Named frameworks / concepts introduced
- Issue → merged PR orchestrator — the linear-issue-to-merged-PR portion of the dark factory.
- Mega-prompt → skills → scripts → rules → hooks decomposition — the central refactoring narrative of the talk.
- Deterministic vs non-deterministic split — "whatever is deterministic should be deterministic"; LLM for reasoning, scripts for predictable steps. Anti-example: agents using regex for text classification.
- YAML frontmatter pattern for skills —
name + description; description is the activation discriminator.
- Tessl skill-review — scores skill descriptions on activation quality, surfaces issues like "no explicit use when", "steps are prose rather than commands", token-cost vs trigger-fidelity tension.
- Context-as-artifact / plugin distribution model — sources in Git, packaged artifacts in registry; install via Tessl CLI; private vs public publishing.

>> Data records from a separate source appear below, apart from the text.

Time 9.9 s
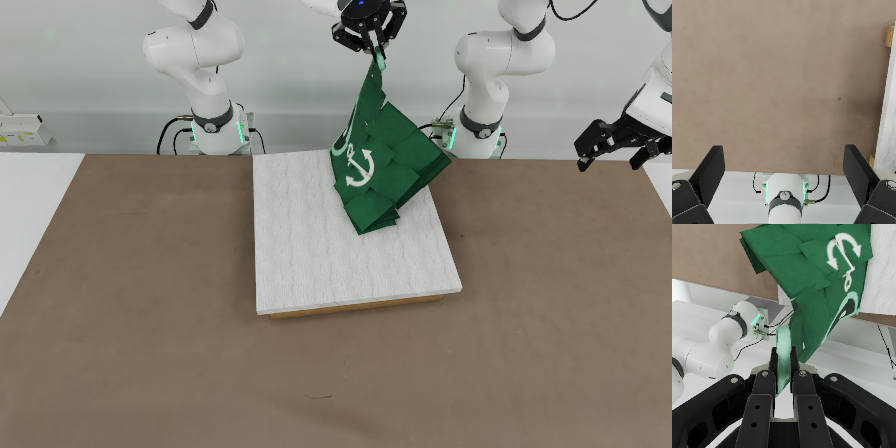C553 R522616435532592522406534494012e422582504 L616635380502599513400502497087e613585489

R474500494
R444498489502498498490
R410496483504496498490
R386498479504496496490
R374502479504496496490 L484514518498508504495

- Eval lift with LLM-as-judge — measure whether installed plugin improves agent behavior on a held-out scenario; example showed 0% → 100% lift on the AI-ban scenario.

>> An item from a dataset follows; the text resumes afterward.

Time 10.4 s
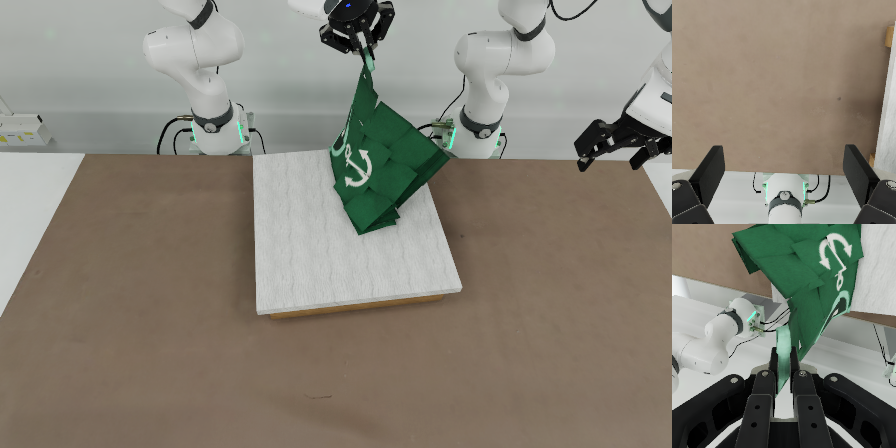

- Meta-policy as plugin — package the lessons of the workshop (e.g. "this should be a rule / this should be a script") as a Tessl plugin and install it in CI as an agentic code reviewer.
Open questions / not covered
- Specific hook syntax for any particular harness — the talk says hooks are coming to Tessl and harness-dependent, but does not specify implementation.
- How exactly references inside skills work / a documentation page for them — explicitly flagged by an audience member; presenters agreed they should write docs.
- Quantitative skill-activation benchmarks per harness — the talk asserts Claude Code is "one of the worst activators" but no numbers are shown.
- How to write good evals/scenarios beyond Tessl auto-generation — only the AI-ban example is shown end-to-end.
- Symphonia in depth — mentioned once as "60 million tokens to check if a PR was open or closed" but not analysed.
- Detailed cost figures — repeated jokes about token cost but no actual numbers besides one "88,000 tokens" mention.
- Multi-agent / agent-to-agent coordination — out of scope.
- Security of the context artifacts themselves — touched on briefly via Snyk scanner integration but not detailed.
Speech-to-text artifacts to be aware of
The transcript contains numerous STT artifacts. When quoting verbatim, preserve them and flag the likely intended word:
- "Macey" / "Macey maker" → likely Maple (Simon Maple)
- "Sadly mansource" → likely "shadows open source" or similar
- "dark factory" vs "dev factory" — used interchangeably; "dark factory" is the consistent term
- "URA something" → likely "you are a..." (the seasoned-engineer prompt opener)
- "linear" early on refers to the Linear product (issue tracker), not "linear" as adjective
- Numerous broken cat-themed jokes around slide patching
- The final ~15% of the transcript is post-talk hallway audio (lunch logistics, mic setup, next speaker intro for the Anthropic managed-agents workshop) — not part of this talk and should generally be ignored when answering questions about the Maple/Sadogursky session.